The proportions of variance of BW explained by the 41-SNP and 59-SNP IVs were estimated using the “steiger.R” function ( and a priori power to detect an association at a significance level of 0.05 was calculated using an online tool ( [47]. The strength of the 41-SNP and 59-SNP IVs was also evaluated using the F-statistic [48], with F < 10 considered as an indicator of a ‘weak’ instrument [49]. All statistical tests were 2-sided and P < 0.05 was considered statistically significant unless otherwise specified. Each analysis was repeated for the three outcomes: overall breast cancer risk, ER-positive breast cancer risk, and ER-negative breast cancer risk.

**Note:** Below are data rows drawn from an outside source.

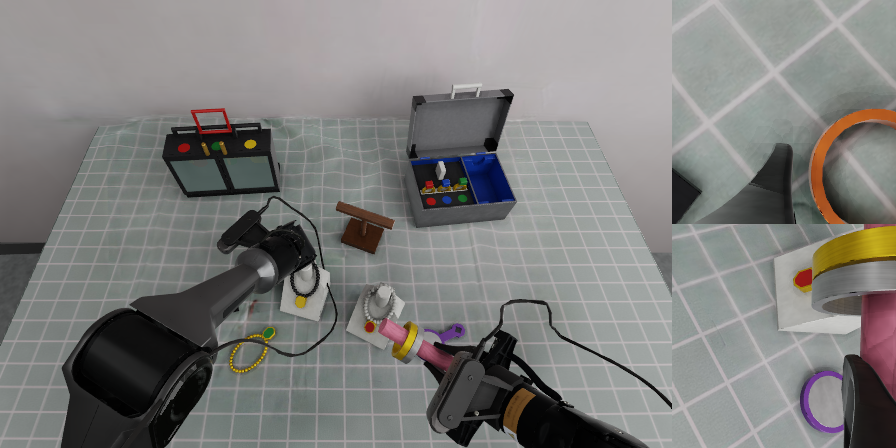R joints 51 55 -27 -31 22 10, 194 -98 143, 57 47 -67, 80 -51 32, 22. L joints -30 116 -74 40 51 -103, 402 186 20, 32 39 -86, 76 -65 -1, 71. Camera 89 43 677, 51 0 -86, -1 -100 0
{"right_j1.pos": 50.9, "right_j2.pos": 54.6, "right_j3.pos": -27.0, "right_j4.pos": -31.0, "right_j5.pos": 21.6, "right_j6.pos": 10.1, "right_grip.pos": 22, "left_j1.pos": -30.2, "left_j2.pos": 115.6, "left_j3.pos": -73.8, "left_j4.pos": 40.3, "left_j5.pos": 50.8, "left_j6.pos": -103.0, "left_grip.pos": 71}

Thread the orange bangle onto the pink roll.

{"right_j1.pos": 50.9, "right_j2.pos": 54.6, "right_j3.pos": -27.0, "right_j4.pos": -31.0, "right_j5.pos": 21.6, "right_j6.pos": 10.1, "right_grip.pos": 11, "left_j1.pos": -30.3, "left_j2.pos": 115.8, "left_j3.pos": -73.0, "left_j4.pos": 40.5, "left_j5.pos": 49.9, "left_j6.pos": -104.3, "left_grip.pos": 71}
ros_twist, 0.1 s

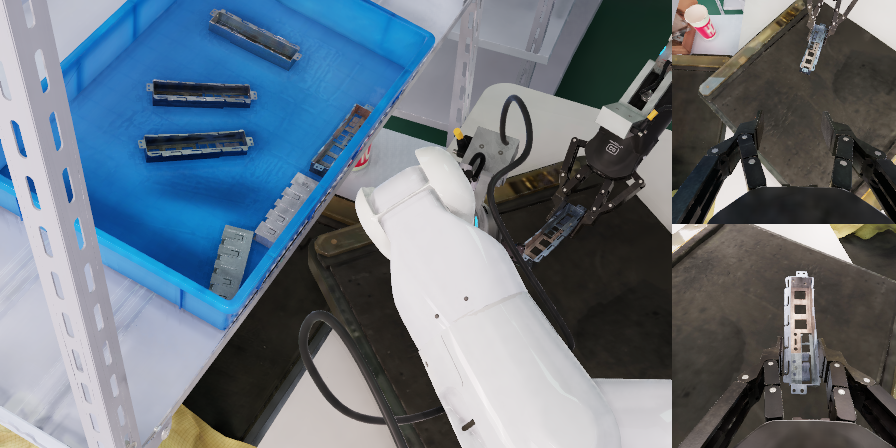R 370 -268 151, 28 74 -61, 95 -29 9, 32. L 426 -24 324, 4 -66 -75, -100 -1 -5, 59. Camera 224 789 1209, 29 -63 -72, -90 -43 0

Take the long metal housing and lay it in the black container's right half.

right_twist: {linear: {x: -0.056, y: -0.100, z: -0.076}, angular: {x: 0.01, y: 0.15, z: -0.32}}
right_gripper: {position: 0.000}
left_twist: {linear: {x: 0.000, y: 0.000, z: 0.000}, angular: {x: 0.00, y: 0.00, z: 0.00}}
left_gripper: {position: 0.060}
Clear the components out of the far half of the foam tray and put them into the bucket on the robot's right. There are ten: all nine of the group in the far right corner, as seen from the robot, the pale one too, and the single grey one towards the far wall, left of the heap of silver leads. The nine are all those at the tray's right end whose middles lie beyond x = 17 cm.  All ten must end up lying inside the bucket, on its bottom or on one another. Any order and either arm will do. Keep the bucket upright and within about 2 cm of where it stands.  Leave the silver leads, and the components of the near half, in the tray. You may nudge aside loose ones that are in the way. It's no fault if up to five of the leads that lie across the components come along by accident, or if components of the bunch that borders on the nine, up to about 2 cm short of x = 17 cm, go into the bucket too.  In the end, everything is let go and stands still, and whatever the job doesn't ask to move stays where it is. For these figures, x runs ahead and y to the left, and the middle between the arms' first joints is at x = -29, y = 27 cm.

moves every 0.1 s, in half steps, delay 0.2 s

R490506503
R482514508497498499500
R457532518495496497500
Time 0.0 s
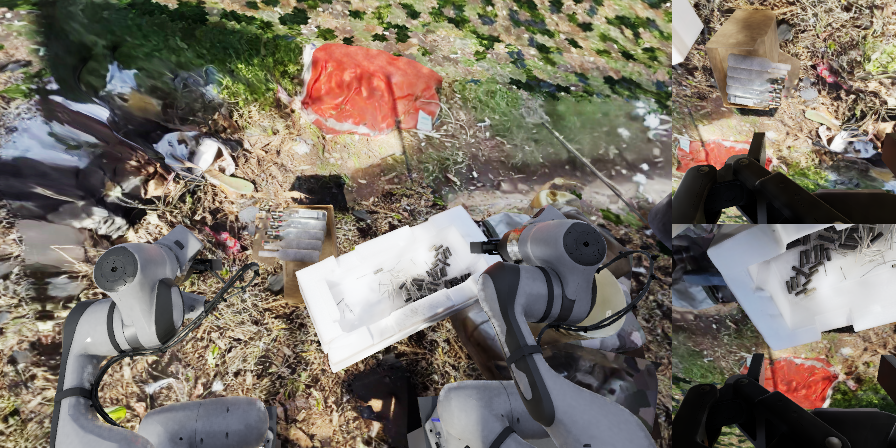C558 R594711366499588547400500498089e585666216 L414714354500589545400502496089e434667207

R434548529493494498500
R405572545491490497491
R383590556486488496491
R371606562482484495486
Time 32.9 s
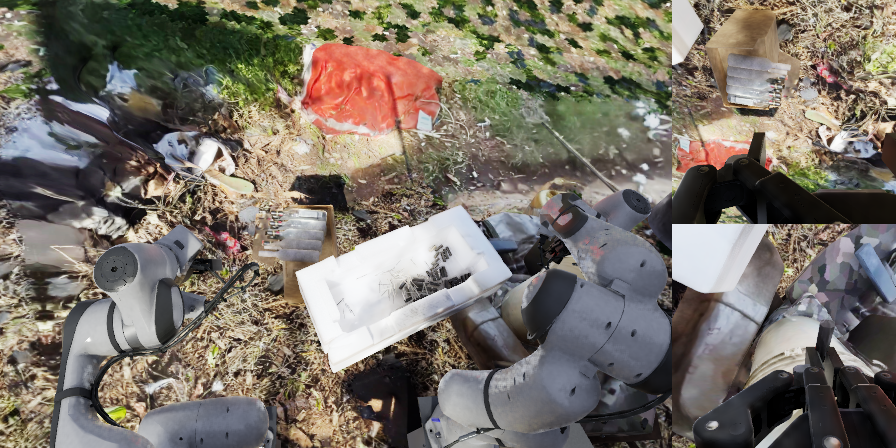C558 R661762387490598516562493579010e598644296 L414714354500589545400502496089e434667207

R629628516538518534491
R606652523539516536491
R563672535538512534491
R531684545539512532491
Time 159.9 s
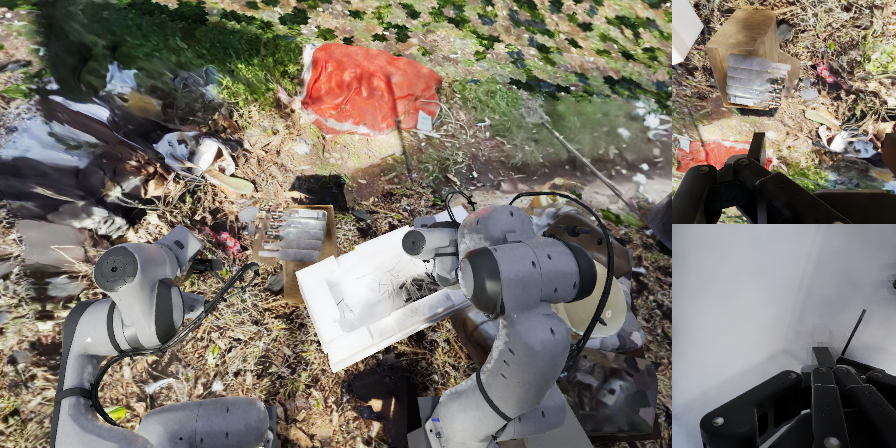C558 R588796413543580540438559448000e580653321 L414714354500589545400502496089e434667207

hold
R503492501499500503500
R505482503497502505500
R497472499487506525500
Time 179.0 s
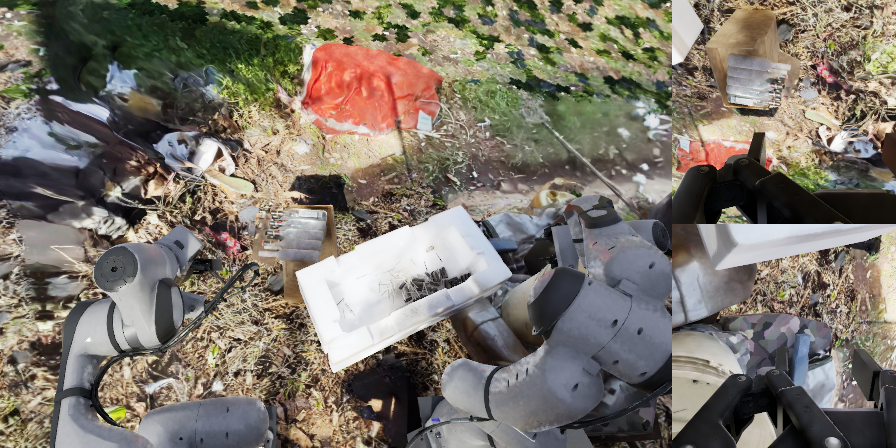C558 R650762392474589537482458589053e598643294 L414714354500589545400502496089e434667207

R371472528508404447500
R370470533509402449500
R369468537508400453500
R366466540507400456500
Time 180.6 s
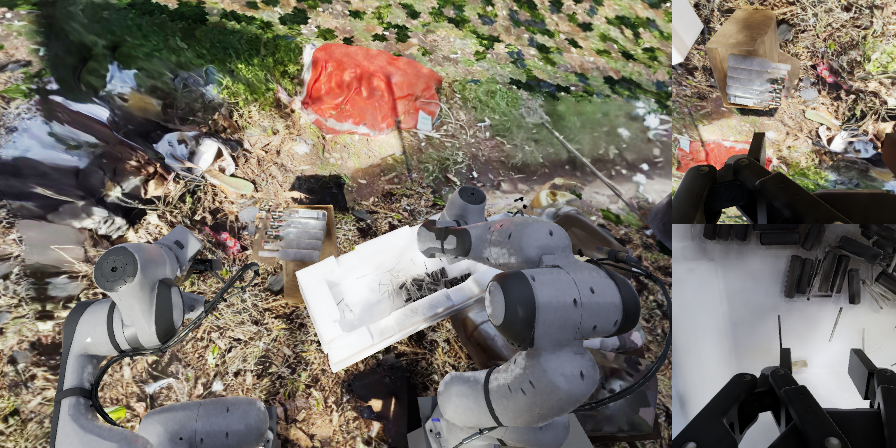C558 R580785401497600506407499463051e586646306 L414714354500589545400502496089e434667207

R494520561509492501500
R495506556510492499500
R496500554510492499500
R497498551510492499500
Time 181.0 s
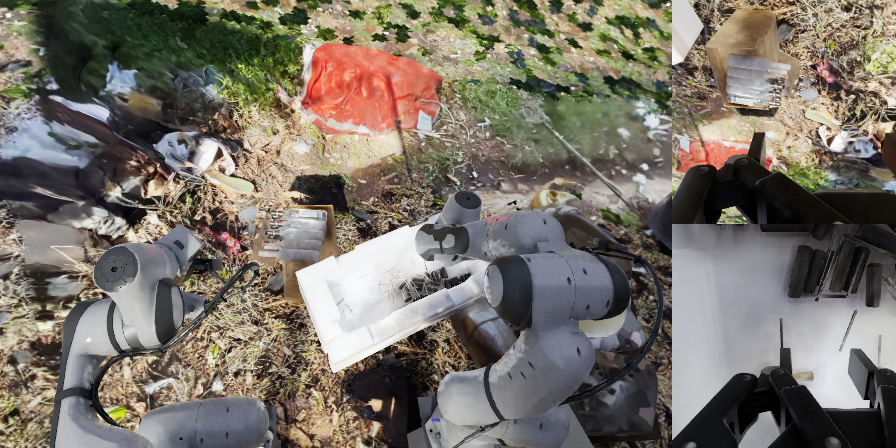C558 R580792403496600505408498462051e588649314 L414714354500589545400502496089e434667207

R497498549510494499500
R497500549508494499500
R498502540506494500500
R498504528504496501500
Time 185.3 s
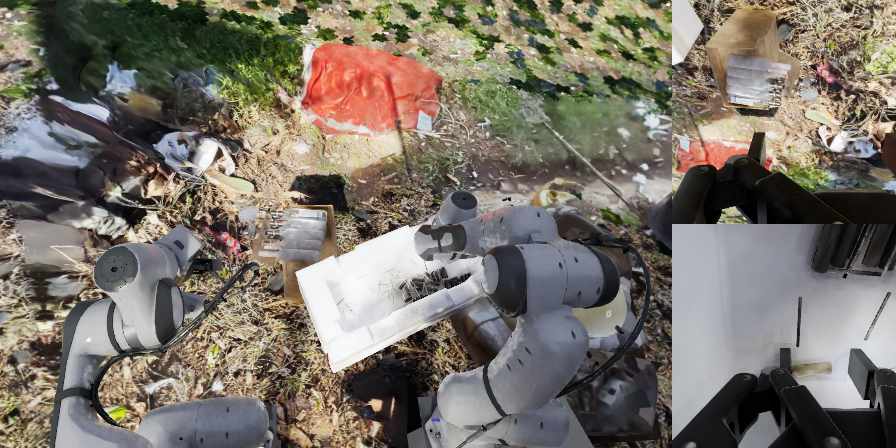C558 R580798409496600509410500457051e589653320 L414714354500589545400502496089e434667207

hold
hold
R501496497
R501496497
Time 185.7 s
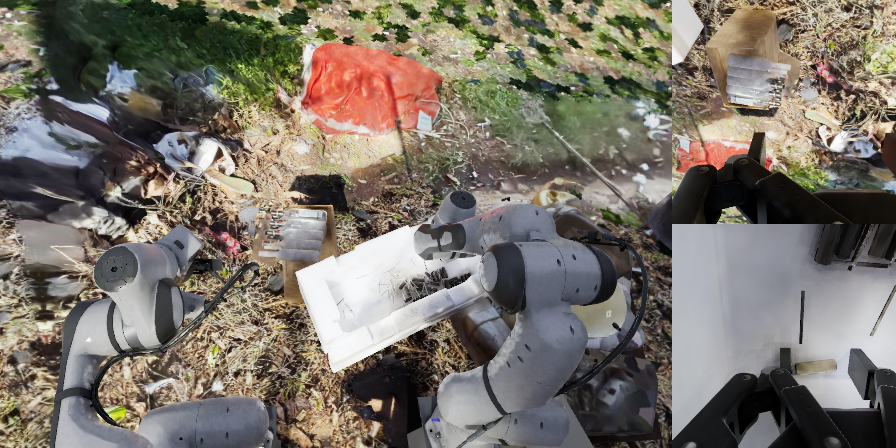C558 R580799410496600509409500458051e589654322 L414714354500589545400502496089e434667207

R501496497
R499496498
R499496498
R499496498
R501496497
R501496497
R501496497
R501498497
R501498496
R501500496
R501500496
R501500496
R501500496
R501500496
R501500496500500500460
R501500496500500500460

Multivariable Mendelian randomisation

Multivariable MR (MVMR) represents an alternative strategy for conducting an MR analysis using an IV that contains SNPs which in addition to their established association with the exposure of interest are also associated with other known risk factors for the outcome [50, 51]. MVMR allows for the inclusion of such SNPs in the IV by adjusting for their associations with these risk factors. MVMR analysis was performed by regressing SNP associations with breast cancer on SNP associations with BW, birth length, adult height, adult BMI, age at menarche, and age at menopause in a single regression model. This model thus helped estimate the effect of BW on breast cancer independent of the effects of these other factors on breast cancer [50, 51]. Like its univariable counterpart, an inverse-variance weighted linear regression model with multiplicative random effects was used for MVMR. The IV used for MVMR contained 49 SNPs (Supplementary Table 4). As described under “Data harmonisation”, 26 SNPs were BW-associated lead SNPs and 23 were proxy SNPs strongly correlated (r2 > 0.8) with the BW-associated lead SNPs at their respective BW loci (five additional proxy SNPs with r2 > 0.6 but r2 < 0.8 were omitted from the MVMR IV; Supplementary Tables 3 and 4). Since beta coefficients were not available for SNP associations with age at first birth and number of children ever born, these variables were not included in the MVMR model. However, none of the 49 SNPs were associated at P < 5 × 10−8 with these two variables (Supplementary Tables 3 and 4). Multivariable extensions of MR-Egger regression and the MR-Egger intercept test were also applied to this 49-SNP IV [52]. Each analysis was repeated for the three outcomes: overall breast cancer risk, ER-positive breast cancer risk, and ER-negative breast cancer risk.

Statistical power

The 41-SNP IV explained 1.3% of the variance of BW (F-statistic = 46.1) and had over 80% power to detect 11% increase (or decrease) in overall breast cancer risk in the univariable MR analysis (odds ratios (ORs) of 0.89 or 1.11 per 1-standard deviation (SD; 500 g) higher BW). The 59-SNP IV explained 2% of the variance of BW (F-statistic = 49.7) and had over 80% power to detect 9% increase (or decrease) in overall breast cancer risk in the univariable MR analysis (ORs of 0.91 or 1.09 per 1-SD higher BW). For comparison, the largest observational investigation of the association between BW and breast cancer risk [7], a pooled analysis of individual participant data from 32 studies (22,058 breast cancer cases and 604,854 non-cases) identified 6% increase in breast cancer risk or a pooled relative risk per 1-SD (500 g) higher BW of 1.06 [95% confidence interval (CI) 1.02–1.09]. The 41-SNP and 59-SNP genetic instruments had 35% and 50% power, respectively, to detect an OR of 1.06. Power calculations for the corresponding univariable (IVW) MR analyses specific to ER-positive and ER-negative breast cancer risks are provided in Supplementary Table 5. We also confirmed the power of the 41-SNP IV to detect an association between lower BW and increased risk of type 2 diabetes (T2D) in later life using summary genome-wide association meta-analysis statistics from 26,676 T2D cases and 132,532 controls (Supplementary Table 1; IVW OR = 1.93; 95% CI 1.20–3.08; P = 0.006) [53]. This association has been previously identified in two MR studies [54, 55].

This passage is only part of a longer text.